É essa lógica vulgar, alardeada pelos gestores do Capital para tornar digeríveis suas medidas e submeter-nos ao Estado, que arrebanha o proletário, atomizado e reduzido a mera força de trabalho, de mal menor em mal menor, até encontrar-se um dia com um fuzil na mão, incumbido de assassinar seu irmão de classe, outro proletário, que se encontra na trincheira do 'país inimigo'... Essa escabrosa lógica levará o proletário, subjugado à ideologia capitalista, a apertar o gatilho. Pois, no limite, mais vale a angústia existencial, depois de ter obedecido a ordem para matar, do que a risco de ser fuzilado por insubmissão. Assim, de tanto escolher o mal menor, dia virá em que sua própria vida será colocada na balança: mais vale enfiar um balaço na própria cabeça do que continuar suportando o inferno da guerra.
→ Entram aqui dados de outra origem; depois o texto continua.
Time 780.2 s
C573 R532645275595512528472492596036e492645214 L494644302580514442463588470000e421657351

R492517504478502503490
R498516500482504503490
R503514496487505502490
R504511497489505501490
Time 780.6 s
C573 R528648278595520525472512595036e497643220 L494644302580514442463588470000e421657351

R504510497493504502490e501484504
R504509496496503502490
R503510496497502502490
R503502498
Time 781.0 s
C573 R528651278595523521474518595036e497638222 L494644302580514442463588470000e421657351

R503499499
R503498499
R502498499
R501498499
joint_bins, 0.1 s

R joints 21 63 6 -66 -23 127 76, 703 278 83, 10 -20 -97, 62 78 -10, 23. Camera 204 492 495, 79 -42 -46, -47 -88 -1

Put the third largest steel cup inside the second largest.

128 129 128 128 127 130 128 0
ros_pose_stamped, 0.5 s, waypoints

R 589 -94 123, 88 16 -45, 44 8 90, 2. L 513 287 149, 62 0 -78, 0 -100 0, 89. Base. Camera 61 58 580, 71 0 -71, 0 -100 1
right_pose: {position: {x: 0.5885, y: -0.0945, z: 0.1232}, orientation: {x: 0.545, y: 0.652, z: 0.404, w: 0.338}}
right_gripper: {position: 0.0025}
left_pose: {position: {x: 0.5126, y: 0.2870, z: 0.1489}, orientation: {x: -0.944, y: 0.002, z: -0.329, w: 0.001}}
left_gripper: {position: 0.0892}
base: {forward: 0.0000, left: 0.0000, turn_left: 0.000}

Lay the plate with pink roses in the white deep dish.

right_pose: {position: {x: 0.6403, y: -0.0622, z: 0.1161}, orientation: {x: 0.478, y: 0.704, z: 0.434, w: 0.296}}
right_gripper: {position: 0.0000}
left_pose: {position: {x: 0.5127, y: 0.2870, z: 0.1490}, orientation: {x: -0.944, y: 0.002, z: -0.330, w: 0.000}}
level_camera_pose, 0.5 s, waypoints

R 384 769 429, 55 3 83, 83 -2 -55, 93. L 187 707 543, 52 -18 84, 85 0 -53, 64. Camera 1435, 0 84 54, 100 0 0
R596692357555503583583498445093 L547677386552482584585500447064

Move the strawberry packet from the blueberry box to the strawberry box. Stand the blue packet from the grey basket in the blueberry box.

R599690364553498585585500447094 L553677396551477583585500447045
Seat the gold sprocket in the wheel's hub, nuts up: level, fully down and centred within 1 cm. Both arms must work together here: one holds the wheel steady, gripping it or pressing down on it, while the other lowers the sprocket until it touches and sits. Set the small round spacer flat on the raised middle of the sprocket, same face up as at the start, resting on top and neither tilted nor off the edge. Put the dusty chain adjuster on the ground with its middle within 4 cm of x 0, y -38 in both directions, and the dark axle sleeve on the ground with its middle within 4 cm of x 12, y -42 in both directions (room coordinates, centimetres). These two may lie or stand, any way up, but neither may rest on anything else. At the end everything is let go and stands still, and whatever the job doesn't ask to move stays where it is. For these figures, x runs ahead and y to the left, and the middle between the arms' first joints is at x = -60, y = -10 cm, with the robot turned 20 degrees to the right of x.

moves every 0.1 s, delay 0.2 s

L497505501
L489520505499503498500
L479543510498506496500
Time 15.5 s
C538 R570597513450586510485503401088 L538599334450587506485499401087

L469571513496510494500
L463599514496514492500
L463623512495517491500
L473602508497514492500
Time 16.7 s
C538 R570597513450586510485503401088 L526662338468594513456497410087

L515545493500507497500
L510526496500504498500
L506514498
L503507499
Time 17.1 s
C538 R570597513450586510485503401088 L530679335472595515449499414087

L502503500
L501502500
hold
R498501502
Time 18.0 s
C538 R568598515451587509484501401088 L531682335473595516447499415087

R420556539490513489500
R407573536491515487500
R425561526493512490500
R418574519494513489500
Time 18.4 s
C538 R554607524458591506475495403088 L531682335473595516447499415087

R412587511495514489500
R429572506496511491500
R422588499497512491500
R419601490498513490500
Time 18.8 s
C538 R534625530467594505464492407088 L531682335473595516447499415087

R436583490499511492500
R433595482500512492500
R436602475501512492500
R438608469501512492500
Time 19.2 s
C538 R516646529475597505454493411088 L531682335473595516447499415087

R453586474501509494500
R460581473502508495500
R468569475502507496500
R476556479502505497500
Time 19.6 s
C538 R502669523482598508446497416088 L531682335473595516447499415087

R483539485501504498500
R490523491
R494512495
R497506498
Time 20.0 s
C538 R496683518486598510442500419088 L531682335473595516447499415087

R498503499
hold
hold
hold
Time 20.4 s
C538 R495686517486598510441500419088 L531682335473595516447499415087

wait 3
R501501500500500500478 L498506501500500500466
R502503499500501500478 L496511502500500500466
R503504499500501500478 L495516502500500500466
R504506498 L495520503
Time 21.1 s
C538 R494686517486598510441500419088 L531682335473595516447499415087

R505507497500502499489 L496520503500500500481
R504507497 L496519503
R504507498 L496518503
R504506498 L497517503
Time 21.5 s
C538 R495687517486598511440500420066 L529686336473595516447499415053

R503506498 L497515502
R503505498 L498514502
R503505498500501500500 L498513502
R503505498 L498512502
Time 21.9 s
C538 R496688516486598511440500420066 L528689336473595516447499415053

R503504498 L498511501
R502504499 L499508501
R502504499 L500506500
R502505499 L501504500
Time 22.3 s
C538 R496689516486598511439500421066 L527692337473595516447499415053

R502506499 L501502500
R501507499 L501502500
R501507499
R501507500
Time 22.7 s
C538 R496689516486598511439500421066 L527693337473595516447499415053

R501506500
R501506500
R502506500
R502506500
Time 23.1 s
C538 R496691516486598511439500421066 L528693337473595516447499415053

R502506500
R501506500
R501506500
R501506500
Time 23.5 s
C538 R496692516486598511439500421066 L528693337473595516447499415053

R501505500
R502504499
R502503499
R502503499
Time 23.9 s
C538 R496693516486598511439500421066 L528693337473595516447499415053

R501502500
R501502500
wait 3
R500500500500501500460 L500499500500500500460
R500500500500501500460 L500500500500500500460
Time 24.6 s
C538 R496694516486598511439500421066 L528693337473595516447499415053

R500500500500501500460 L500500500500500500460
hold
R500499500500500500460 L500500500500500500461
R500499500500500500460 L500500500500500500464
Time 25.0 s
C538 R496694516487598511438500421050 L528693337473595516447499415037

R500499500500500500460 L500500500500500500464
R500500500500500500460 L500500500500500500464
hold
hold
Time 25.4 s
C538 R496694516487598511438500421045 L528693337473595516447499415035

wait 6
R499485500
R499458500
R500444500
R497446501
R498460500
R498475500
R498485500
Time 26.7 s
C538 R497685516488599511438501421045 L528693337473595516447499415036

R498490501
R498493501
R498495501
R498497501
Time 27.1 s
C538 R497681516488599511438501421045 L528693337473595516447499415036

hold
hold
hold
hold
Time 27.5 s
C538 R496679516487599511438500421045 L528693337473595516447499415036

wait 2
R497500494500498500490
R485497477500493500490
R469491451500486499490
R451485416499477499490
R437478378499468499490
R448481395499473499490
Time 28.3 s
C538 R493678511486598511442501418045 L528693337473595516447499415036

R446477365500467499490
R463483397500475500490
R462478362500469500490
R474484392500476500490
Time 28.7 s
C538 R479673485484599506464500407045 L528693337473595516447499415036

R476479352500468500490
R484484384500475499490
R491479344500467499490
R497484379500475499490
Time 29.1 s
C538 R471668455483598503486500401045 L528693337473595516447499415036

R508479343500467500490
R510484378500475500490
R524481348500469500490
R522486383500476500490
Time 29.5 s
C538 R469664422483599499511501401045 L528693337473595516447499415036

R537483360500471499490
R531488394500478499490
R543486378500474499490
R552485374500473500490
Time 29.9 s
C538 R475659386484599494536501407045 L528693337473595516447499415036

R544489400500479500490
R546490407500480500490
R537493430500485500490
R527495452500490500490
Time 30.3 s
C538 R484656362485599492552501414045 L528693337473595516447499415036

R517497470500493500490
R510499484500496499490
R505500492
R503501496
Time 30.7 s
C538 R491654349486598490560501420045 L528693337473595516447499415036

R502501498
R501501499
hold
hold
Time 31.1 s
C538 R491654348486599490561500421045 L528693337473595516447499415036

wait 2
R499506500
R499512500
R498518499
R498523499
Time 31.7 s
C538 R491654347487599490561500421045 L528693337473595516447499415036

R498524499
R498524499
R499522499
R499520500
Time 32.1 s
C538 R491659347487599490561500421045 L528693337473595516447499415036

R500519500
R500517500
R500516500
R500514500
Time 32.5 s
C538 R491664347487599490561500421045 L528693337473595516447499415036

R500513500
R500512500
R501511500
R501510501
Da primeira aceitação em diante, não há ruptura e sim continuidade. Aceita-se um novo imposto, mais uma demissão, a centésima redução de salário e a 'última' humilhação... até que o mal menor talvez seja o suicídio, negação final de todos os desejos.

Cada concessão feita em nome do mal menor, por ínfima e cotidiana que seja, é um passo a mais no terreno escorregadio que nos levará à derrota. Resignar-se e aceitar, passivamente, uma situação de merda, sob o pretexto de que 'poderia ser pior' é o mesmo que matar-se aos poucos, todos os dias. Aceitar o mal menor é o mesmo que deixar-se levar, humilhado e desmoralizado, para o terreno de classe da burguesia: o matadouro da guerra imperialista. Todas as vezes em que aceitou a lógica do mal menor, o proletariado nada mais fez do que começar a cavar a própria sepultura.